Pharmacometric Expertise
to Support Your Drug

Build a long-term relationship of trust with us

Streamlining Drug development with Pharmacometrics

At Calvagone, we specialize in providing top-tier pharmacometrics consulting services, dedicated to supporting our clients throughout their drug development process.
Our team is a diverse blend of professionals, each bringing a wealth of experience in areas such as programming, mathematics, pharmacology, pharmacometrics, and drug development.

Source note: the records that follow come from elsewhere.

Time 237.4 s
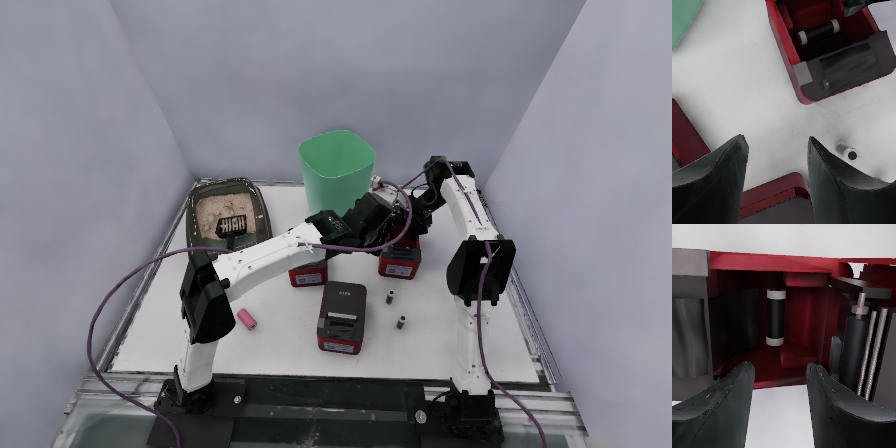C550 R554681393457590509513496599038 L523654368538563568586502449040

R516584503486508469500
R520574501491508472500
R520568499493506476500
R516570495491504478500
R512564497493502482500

Understanding Pharmacometrics

Pharmacometrics is defined as the science that quantifies drug, disease and trial information to aid efficient drug development and/or regulatory decisions. Drug models describe the relationship between exposure (or pharmacokinetics), response (or pharmacodynamics) for both desired and undesired effects, and individual patient characteristics. Disease models address the relationship between biomarkers and clinical outcomes, time course of disease and placebo effects. Trial models capture the inclusion/exclusion criteria, patient discontinuation and adherence, and are the central piece of clinical trial simulations.

Our Services

Calvagone provides services in: data management, non-compartmental analysis (NCA), population PK and PK/PD modelling, simulation and general clinical pharmacology and pharmacometrics consulting to support drug development.

Over the years we have gained experience in many different areas, including oncology, schizophrenia, depression, neurodegenerative diseases, infectious diseases, asthma, cardiovascular and metabolic disorders.

Our experts are skilled in pediatric drug development (PIP), orphan diseases, formulation development, bioequivalence, translational modelling, semi-mechanistic models, concentration-QT modelling, tumor-growth modelling, target-mediated drug disposition (TMDD), therapeutic drug monitoring, literature modelling, complex absorption modeling, categorical data analysis, time-to-event (survival) models, Markov models, drug-drug-interactions and PBPK.

More than 20% of our projects have been with large molecules, including bispecific antibodies and antibody drug conjugates where we frequently applied target-mediated drug disposition (TMDD) models and did first-in-human dose projections.

We are experts in clinical trial simulations with e-Campsis, our in-house developed PK/PD simulator known for its ease of use and versatility, freely accessible at We have a specialized service to quickly integrate and qualify PK/PD models from literature or your own files into e-Campsis, enabling prompt and reliable simulations.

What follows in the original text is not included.